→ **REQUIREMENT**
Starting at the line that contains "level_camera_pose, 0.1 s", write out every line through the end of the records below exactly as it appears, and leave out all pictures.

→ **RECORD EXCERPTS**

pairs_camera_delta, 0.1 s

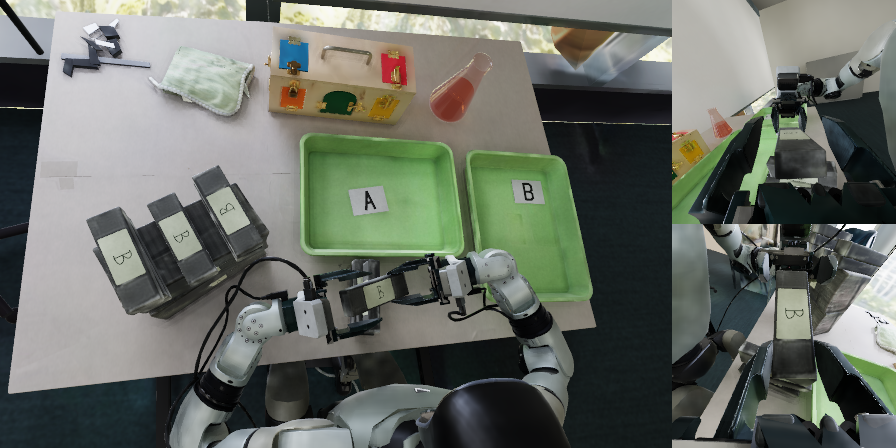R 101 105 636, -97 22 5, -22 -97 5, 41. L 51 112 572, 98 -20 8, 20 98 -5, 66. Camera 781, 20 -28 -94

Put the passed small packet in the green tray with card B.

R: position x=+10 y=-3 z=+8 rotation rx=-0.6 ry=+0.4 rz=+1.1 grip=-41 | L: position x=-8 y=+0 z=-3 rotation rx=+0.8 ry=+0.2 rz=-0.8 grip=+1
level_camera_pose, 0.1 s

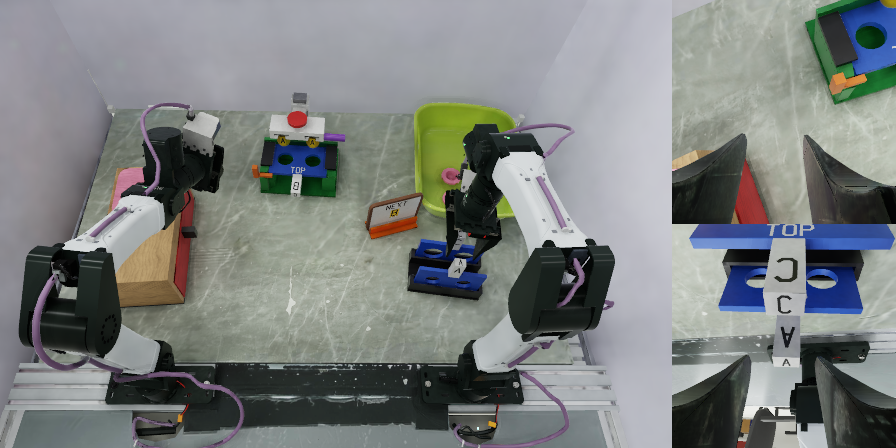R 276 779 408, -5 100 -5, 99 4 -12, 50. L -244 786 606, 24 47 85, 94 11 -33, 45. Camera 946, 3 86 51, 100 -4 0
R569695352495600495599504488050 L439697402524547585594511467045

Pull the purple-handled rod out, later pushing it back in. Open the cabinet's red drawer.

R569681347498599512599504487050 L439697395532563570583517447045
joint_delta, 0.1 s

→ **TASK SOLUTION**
level_camera_pose, 0.1 s

R 276 779 408, -5 100 -5, 99 4 -12, 50. L -244 786 606, 24 47 85, 94 11 -33, 45. Camera 946, 3 86 51, 100 -4 0
R569695352495600495599504488050 L439697402524547585594511467045

Pull the purple-handled rod out, later pushing it back in. Open the cabinet's red drawer.

R569681347498599512599504487050 L439697395532563570583517447045
joint_delta, 0.1 s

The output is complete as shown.